Businesses must be ready to accept that the evasion of government restrictions
through peaceful, volitional, business/technology/free-trade actions and
strategies will yield benefits for themselves, and ultimately for society
and everyone. This is an important not only for individual businesses, but
for the whole corporate world. The question of a controversial new area of
business being eventually able to succeed is a question of attaining a critical
mass of businesses and entrepreneurs who are ready to discard dogmas for new,
"politically incorrect", open-ended business viewpoints and strategies. Hence,
being able to easily affiliate with other companies finding business
associates, and being very active in the business-to-business area is a key
competency of a bantam company participating in a free-trade project, which
ultimately requires getting broader support in the business world.

Third, building effective customer confidence in systems which do not base on
traditional currency, and even in anonymous markets which are vastly different
from known economical systems, is crucial. Despite the probably vehement
opposition by established media/government authorities, honest business/
technology/media pioneers must propagate the honest facts and show how the
goal of markets with full choice, privacy and freedom leads to the greatest
net benefits for essentially everyone. High efforts and much care are also
required for designing business solutions around the basic concepts that
are comfortable, usable and appealing from the start, in order to create
a large base of customers/businesses which broadly use and thereby support the
bartering and anonymity features of a project, and with that, contribute to
its decentralized infrastructure. Such approaches require fast, dynamic and
highly adaptive strategies which balance between trial-and-error strategies,
and integrated trust/confidence-building strategies from the very beginning.

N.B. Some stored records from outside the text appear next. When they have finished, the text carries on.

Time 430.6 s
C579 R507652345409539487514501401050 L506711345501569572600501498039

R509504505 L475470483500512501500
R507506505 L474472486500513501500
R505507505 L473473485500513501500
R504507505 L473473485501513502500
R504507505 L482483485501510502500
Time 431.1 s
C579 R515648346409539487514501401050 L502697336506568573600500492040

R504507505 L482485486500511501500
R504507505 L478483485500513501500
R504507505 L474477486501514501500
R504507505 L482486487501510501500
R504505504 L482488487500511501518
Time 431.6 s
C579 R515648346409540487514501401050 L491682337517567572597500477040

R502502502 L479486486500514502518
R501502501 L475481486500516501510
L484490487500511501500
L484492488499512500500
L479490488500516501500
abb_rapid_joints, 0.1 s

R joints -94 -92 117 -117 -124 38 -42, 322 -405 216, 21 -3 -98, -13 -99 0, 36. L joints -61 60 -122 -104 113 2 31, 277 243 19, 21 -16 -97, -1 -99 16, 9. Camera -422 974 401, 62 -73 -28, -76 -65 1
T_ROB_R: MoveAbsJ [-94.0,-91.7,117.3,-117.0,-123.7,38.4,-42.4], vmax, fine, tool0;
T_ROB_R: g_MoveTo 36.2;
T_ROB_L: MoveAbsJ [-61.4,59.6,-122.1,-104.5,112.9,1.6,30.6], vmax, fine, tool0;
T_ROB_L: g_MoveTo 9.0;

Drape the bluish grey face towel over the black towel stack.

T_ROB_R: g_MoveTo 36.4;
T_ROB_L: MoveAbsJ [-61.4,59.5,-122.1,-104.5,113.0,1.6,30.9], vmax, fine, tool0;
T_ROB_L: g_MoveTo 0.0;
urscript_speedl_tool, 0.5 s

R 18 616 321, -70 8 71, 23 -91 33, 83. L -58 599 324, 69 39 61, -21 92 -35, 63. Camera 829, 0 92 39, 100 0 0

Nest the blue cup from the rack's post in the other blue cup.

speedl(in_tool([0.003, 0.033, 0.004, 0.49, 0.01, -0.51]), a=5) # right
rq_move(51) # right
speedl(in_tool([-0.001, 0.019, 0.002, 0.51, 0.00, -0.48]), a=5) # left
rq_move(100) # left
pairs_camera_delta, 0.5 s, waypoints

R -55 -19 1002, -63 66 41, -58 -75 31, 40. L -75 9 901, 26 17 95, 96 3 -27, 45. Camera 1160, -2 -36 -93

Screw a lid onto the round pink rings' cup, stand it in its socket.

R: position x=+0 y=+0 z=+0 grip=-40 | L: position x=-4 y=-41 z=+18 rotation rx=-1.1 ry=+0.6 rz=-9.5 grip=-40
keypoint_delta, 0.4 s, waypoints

The different aspects of a business venturing into a free-market building
project in areas of finance, trust services, trade services, internet
services, communication, and so on, include at least: technical (mostly
internet software, cryptography and pki, network software, website interfaces,
user interfaces, secure payment applications, interfaces to existing
e-commerce systems); funding (fund raising and investment, currency systems
design, currency stability, user fees, price monitoring, capital management,
offshore management, general accounting); advertisement and marketing
(promotion and press handling, legal issues and court battles, if necessary
also against slander, business plan design, confidence and trust building,
mass distribution, quality assurance and ease of use for user applications,
marketing strategies, perhaps introducing Neo-Tech memes, business contacts);
art and business image (website design, user application design, quality for
user-friendlyless, ease of use and general appearance of software and offline
systems, corporate identity, press contacts/protection from press slander);
economics (wide-scope level infrastructure design, testing and building;
establishment of local communities, trials and test deployments of projects).

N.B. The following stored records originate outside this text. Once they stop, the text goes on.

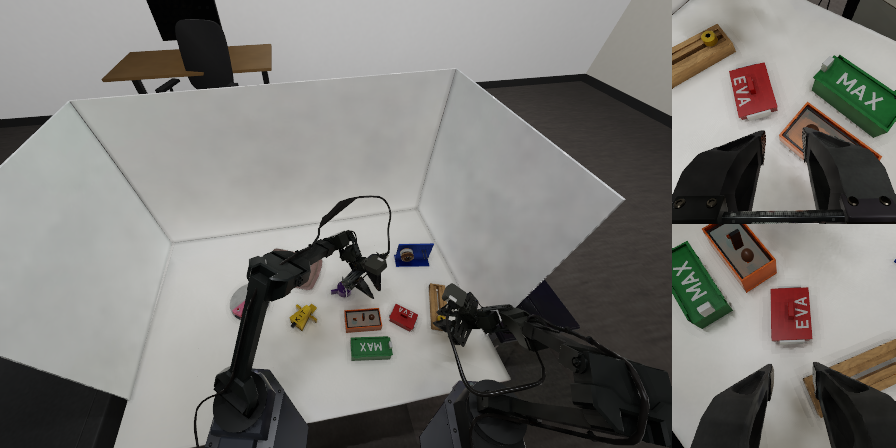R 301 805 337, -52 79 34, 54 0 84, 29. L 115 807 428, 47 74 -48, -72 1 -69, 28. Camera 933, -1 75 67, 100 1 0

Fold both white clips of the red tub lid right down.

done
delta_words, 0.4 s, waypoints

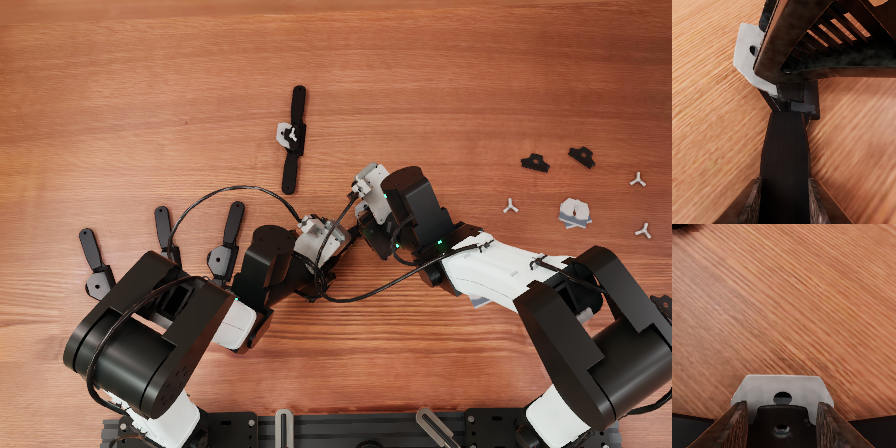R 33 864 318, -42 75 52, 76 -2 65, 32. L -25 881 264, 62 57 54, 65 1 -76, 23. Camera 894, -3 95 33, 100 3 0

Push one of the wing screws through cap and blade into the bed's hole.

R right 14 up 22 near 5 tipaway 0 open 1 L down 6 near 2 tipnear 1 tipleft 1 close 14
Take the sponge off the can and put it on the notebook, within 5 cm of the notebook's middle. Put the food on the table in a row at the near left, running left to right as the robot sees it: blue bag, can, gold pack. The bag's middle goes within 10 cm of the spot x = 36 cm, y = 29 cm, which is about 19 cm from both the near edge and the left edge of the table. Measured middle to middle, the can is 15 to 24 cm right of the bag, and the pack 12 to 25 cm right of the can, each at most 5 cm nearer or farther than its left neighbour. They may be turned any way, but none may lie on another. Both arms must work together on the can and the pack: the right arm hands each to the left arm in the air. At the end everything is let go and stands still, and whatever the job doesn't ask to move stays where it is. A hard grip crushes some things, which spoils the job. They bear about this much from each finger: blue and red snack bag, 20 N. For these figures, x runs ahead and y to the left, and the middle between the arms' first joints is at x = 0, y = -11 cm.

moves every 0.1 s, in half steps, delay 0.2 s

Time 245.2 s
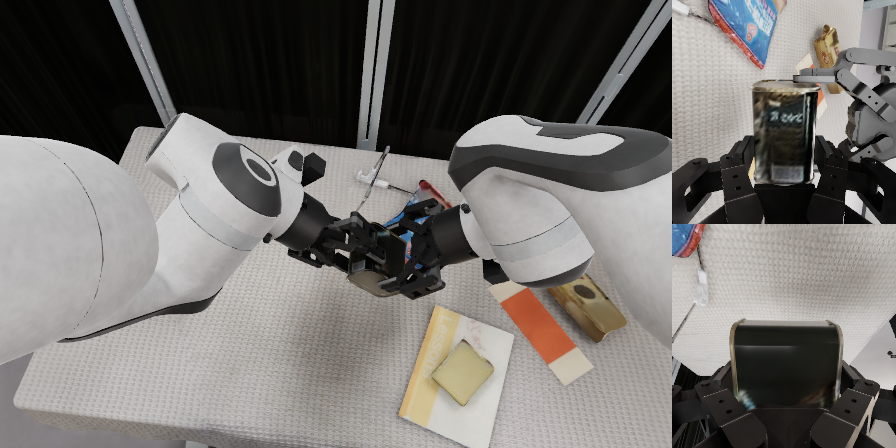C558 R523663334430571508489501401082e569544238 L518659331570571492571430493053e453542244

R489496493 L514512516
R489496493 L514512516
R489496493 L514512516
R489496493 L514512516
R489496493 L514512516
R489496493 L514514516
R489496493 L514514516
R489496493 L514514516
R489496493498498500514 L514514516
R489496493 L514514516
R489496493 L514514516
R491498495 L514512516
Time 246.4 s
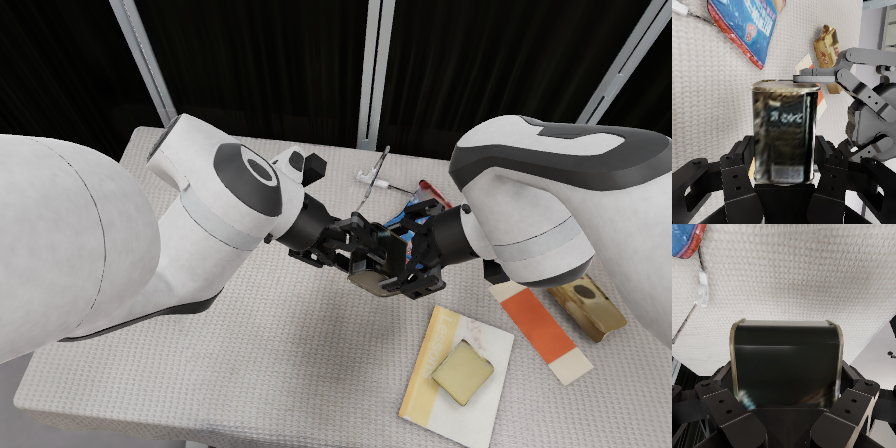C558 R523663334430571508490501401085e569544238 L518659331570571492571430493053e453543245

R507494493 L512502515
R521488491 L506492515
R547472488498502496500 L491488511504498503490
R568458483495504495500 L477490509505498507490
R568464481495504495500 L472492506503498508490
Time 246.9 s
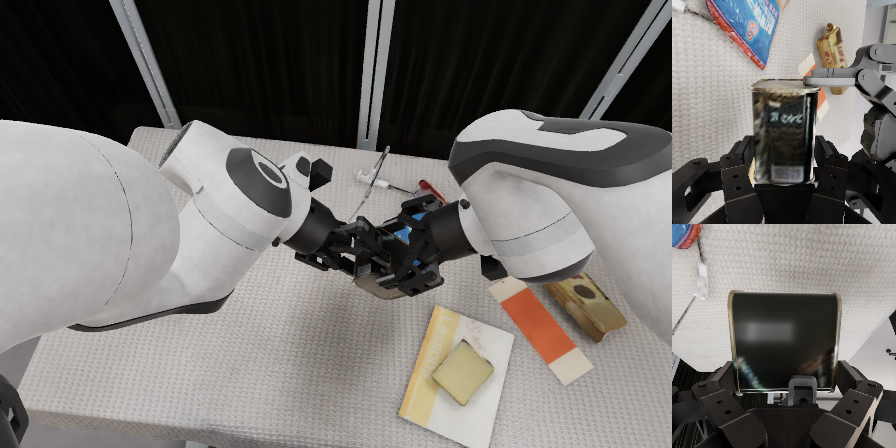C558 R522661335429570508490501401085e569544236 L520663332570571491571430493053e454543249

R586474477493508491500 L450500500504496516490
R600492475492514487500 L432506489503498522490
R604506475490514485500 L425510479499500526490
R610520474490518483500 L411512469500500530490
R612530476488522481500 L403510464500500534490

This publication ends here, after having provided much practical, action-mode
business information, possible strategies, caveats and solutions, and
wide-scope viewpoints on society in respect of a free trade project. What you
make of that knowledge, individually, or as entrepreneur, is up to you.
Independent economy means independence from criminal politics, regardless of
what anyone else thinks, says, or does. Try extrapolating that potential
and integrating it with different wide-scope effects.

Independence means freedom to create. Efficient value production means
increasing efficiency in any areas of business, especially new technology
and applied science, including communication, medicine and publishing. Your
own efforts count and can effect changes. Realize that anyone investing his
or her efforts into the first, most basic steps toward secure routes to
business freedom can profit enormously. The achievement of a free trade
project is up to individual actions. In any case, it will eventually be
achieved, and the speed and the specific routes that are going to be taken
are simply undetermined, open opportunities, waiting to be seized.